廊下に出たところで、ベルゲングリューンとはち合わせた。おそらくこの時間を見計らって出てきたのだろう。
「閣下、お供いたします」
 越権行為だといつもならば非難するところだが、今日は上官の体調が体調だ。もし、歩いている途中で倒れられることがあれば、一人より二人の方が対処しやすい。お願いしますと軽く頭を下げると、ベルゲングリューンの方もわかったと頷く。
 その結果、副官と幕僚長を引き連れて歩く形になった。やはりおぼつかない足取りに、いつもより距離を詰めて上官の後に従った。

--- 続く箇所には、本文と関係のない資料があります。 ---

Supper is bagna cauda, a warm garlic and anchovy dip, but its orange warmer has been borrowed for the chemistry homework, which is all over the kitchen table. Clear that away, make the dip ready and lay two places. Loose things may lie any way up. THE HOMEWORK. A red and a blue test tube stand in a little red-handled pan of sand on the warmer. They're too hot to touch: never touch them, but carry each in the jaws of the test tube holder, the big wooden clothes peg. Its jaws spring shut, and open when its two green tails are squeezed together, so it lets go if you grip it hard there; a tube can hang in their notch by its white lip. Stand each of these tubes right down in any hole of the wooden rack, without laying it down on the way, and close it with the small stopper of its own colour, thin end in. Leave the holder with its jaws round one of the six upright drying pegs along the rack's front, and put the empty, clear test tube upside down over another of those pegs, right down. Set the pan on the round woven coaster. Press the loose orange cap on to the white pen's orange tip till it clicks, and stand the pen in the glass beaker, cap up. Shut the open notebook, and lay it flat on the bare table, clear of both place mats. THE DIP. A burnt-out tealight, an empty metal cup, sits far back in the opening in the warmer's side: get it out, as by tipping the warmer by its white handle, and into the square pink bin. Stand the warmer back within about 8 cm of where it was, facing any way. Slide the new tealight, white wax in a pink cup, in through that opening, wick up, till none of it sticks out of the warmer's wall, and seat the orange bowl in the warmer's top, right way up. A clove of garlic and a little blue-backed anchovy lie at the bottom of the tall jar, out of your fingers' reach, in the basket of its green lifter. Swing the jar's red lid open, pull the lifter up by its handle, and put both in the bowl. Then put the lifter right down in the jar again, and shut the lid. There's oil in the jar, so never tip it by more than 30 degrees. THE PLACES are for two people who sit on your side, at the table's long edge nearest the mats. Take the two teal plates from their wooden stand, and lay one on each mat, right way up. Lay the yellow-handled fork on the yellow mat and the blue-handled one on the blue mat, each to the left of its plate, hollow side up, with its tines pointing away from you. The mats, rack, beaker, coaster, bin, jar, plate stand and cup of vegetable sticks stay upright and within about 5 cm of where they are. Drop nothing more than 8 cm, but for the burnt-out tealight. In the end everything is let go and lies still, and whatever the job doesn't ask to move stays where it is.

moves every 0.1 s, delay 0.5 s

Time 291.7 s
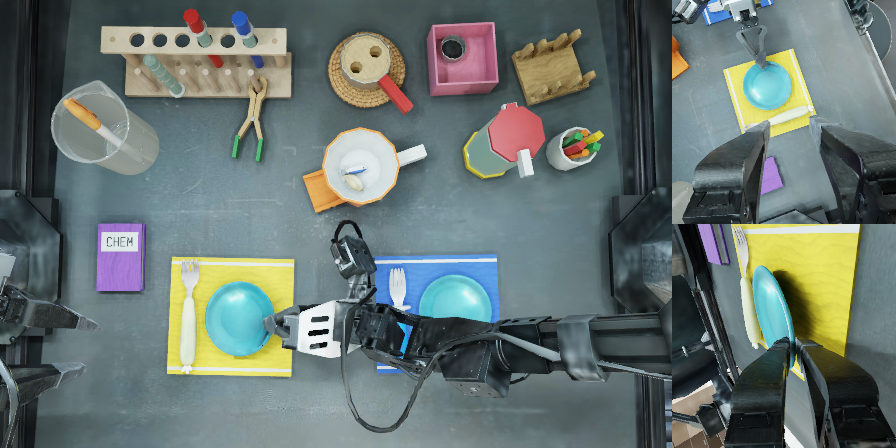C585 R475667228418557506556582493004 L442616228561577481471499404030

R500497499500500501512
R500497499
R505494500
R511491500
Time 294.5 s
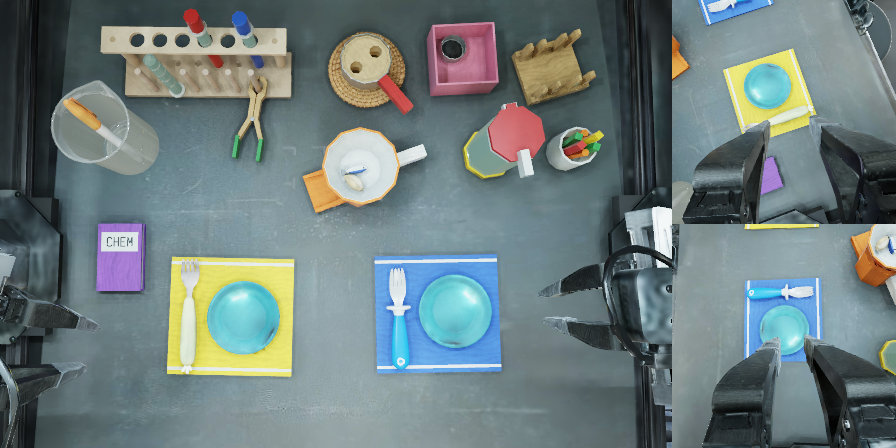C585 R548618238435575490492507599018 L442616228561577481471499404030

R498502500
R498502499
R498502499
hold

 会議室までたどり着くと、入り口でファーレンハイトが出迎えた。恭しくロイエンタールの手を取ろうと差し出された手は空振りに終わったが、まるで抱え込むかのようにロイエンタールをエスコートし、室内に入っていった。
 レッケンドルフはムカムカしていた。
 元はといえば、あなたが原因ではないか。それを、まるで騎士のように振る舞って。
 閣下。そのような方をお頼りなさることはありません。小官が全身全霊でお守りいたします!
「なあ、レッケンドルフ少佐」
「は、はい」
もうそこにはいないファーレンハイトを睨みつけるように突っ立っていたレッケンドルフにベルゲングリューンが声をかけた。突然のことに返答の声がひっくり返ってしまった。
「それは、ないぞ」
「はい?」
主語もなにもない言葉の指示語がなにを意味するのか、わからないまま聞き返すとベルゲングリューンはつと目を逸らして言葉を続けた。
「卿の考えていることだ、と思う。それはない。そんなことがもしあれば、あの方は迷いなく堕胎なさる・・・」
「?!」
そのままくるりと背を向けて立ち去るベルゲングリューンを見送りながら、レッケンドルフは文字通り言葉を失った。

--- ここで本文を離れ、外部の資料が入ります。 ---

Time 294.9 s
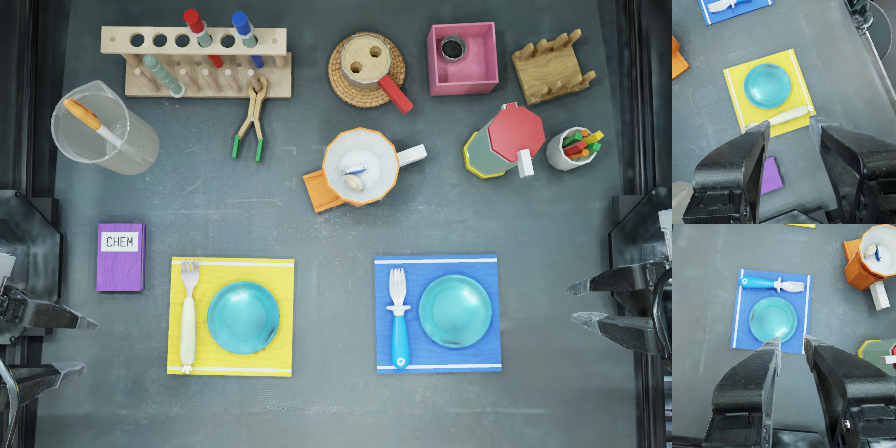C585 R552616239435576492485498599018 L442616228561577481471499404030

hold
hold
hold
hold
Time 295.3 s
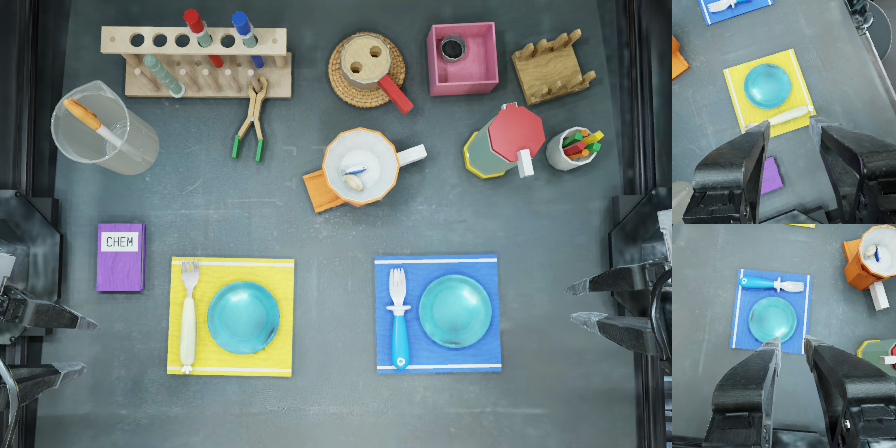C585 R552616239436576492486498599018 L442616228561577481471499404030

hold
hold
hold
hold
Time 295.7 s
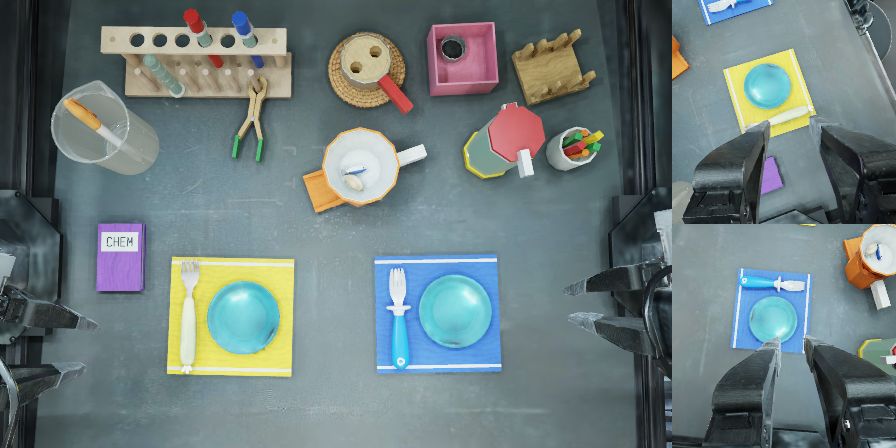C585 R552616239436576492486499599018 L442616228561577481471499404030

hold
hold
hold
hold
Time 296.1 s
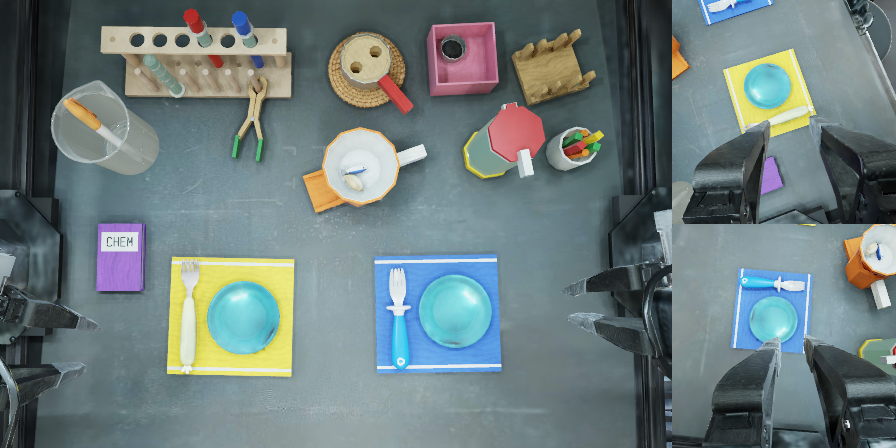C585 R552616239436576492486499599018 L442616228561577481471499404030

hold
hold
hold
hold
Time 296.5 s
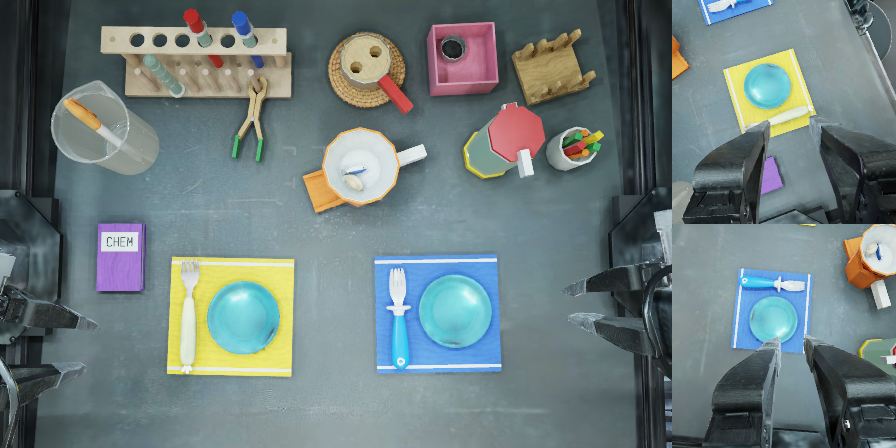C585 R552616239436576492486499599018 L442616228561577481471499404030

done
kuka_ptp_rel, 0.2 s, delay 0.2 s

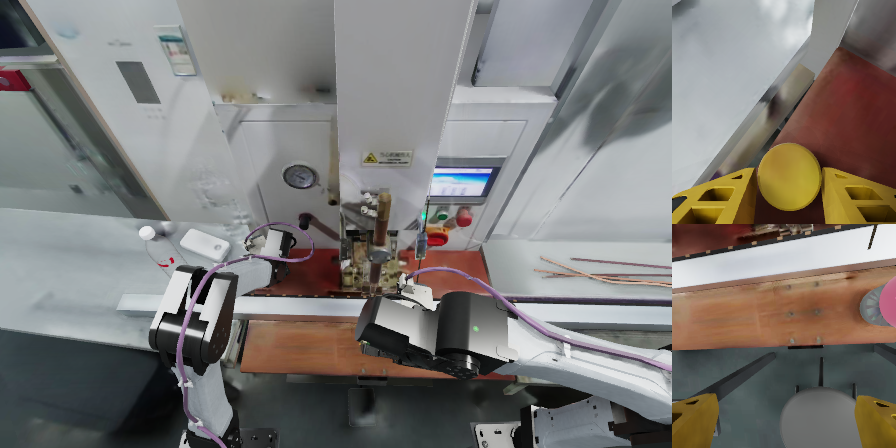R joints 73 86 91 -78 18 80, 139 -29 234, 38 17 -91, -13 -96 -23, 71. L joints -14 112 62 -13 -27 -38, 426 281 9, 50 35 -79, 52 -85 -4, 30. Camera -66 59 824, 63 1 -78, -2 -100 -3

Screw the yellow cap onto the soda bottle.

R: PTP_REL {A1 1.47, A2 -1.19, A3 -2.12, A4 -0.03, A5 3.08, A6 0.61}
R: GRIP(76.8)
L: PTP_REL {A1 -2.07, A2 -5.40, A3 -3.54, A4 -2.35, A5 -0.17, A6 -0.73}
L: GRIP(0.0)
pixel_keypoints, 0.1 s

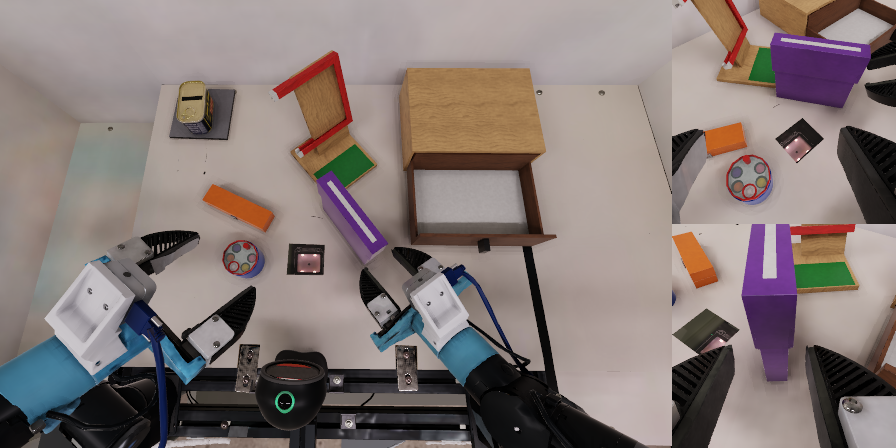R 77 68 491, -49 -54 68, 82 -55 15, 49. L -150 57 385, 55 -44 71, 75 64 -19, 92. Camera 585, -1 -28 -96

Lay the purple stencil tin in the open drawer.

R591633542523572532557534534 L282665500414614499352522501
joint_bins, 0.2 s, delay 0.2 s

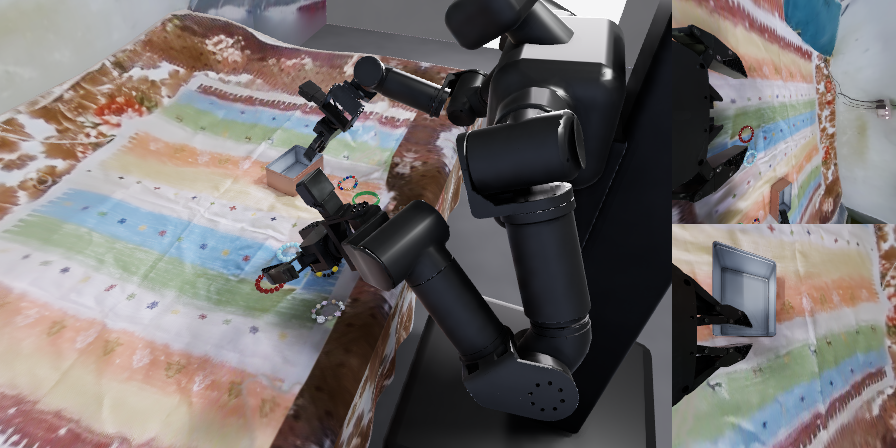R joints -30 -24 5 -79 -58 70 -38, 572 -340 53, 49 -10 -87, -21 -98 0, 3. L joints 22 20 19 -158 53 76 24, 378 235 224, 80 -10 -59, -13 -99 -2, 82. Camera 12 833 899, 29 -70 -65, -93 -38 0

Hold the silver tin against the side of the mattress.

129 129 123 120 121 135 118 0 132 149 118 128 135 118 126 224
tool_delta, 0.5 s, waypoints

 しばしの茫然自失から立ち直ったレッケンドルフは廊下を曲がって消えていった男の背中に向かって、心の中で問いかけた。
 なぜ、小官の考えていることがわかったのですか?
 変な汗が体中の毛穴から吹き出し、赤くなったり青くなったりしている忠実なる副官の背後で、先ほど閉じられたばかりの会議室の扉が開き、彼の愛すべき上官が出てきた。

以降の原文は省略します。